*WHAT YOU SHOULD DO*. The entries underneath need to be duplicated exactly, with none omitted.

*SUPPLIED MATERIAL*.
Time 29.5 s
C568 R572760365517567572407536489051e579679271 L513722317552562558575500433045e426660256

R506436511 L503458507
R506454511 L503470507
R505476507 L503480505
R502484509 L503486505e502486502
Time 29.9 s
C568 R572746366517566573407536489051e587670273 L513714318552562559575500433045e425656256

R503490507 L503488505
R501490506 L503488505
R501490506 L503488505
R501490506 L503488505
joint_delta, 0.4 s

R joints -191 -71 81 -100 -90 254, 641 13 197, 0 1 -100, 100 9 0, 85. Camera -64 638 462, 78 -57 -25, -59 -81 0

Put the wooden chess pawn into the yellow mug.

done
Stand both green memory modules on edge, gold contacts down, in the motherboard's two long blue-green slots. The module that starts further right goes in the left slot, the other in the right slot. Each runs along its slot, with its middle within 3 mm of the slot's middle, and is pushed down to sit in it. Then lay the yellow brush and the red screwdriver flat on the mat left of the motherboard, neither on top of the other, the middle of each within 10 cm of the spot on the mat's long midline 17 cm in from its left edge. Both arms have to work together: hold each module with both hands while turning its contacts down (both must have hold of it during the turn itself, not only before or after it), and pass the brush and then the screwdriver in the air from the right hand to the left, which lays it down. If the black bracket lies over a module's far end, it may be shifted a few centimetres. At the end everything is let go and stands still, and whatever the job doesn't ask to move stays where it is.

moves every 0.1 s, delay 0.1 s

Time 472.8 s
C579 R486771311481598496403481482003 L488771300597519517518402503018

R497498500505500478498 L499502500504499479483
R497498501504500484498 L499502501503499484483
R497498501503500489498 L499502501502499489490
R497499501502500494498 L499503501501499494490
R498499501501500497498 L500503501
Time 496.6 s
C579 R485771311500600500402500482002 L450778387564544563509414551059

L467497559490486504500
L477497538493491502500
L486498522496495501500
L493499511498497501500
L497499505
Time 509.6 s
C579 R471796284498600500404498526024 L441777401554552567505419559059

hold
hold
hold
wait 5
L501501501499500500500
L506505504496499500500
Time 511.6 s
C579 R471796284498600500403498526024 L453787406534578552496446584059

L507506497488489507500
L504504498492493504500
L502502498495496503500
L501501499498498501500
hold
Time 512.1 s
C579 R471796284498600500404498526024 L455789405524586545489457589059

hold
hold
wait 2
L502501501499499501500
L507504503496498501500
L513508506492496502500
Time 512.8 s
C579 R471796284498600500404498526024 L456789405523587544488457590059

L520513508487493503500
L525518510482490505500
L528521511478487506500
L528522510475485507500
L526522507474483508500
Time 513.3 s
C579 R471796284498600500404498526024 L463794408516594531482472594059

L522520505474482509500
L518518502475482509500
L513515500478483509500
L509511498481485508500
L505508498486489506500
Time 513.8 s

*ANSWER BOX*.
Time 29.5 s
C568 R572760365517567572407536489051e579679271 L513722317552562558575500433045e426660256

R506436511 L503458507
R506454511 L503470507
R505476507 L503480505
R502484509 L503486505e502486502
Time 29.9 s
C568 R572746366517566573407536489051e587670273 L513714318552562559575500433045e425656256

R503490507 L503488505
R501490506 L503488505
R501490506 L503488505
R501490506 L503488505
joint_delta, 0.4 s

R joints -191 -71 81 -100 -90 254, 641 13 197, 0 1 -100, 100 9 0, 85. Camera -64 638 462, 78 -57 -25, -59 -81 0

Put the wooden chess pawn into the yellow mug.

done
Stand both green memory modules on edge, gold contacts down, in the motherboard's two long blue-green slots. The module that starts further right goes in the left slot, the other in the right slot. Each runs along its slot, with its middle within 3 mm of the slot's middle, and is pushed down to sit in it. Then lay the yellow brush and the red screwdriver flat on the mat left of the motherboard, neither on top of the other, the middle of each within 10 cm of the spot on the mat's long midline 17 cm in from its left edge. Both arms have to work together: hold each module with both hands while turning its contacts down (both must have hold of it during the turn itself, not only before or after it), and pass the brush and then the screwdriver in the air from the right hand to the left, which lays it down. If the black bracket lies over a module's far end, it may be shifted a few centimetres. At the end everything is let go and stands still, and whatever the job doesn't ask to move stays where it is.

moves every 0.1 s, delay 0.1 s

Time 472.8 s
C579 R486771311481598496403481482003 L488771300597519517518402503018

R497498500505500478498 L499502500504499479483
R497498501504500484498 L499502501503499484483
R497498501503500489498 L499502501502499489490
R497499501502500494498 L499503501501499494490
R498499501501500497498 L500503501
Time 496.6 s
C579 R485771311500600500402500482002 L450778387564544563509414551059

L467497559490486504500
L477497538493491502500
L486498522496495501500
L493499511498497501500
L497499505
Time 509.6 s
C579 R471796284498600500404498526024 L441777401554552567505419559059

hold
hold
hold
wait 5
L501501501499500500500
L506505504496499500500
Time 511.6 s
C579 R471796284498600500403498526024 L453787406534578552496446584059

L507506497488489507500
L504504498492493504500
L502502498495496503500
L501501499498498501500
hold
Time 512.1 s
C579 R471796284498600500404498526024 L455789405524586545489457589059

hold
hold
wait 2
L502501501499499501500
L507504503496498501500
L513508506492496502500
Time 512.8 s
C579 R471796284498600500404498526024 L456789405523587544488457590059

L520513508487493503500
L525518510482490505500
L528521511478487506500
L528522510475485507500
L526522507474483508500
Time 513.3 s
C579 R471796284498600500404498526024 L463794408516594531482472594059

L522520505474482509500
L518518502475482509500
L513515500478483509500
L509511498481485508500
L505508498486489506500
Time 513.8 s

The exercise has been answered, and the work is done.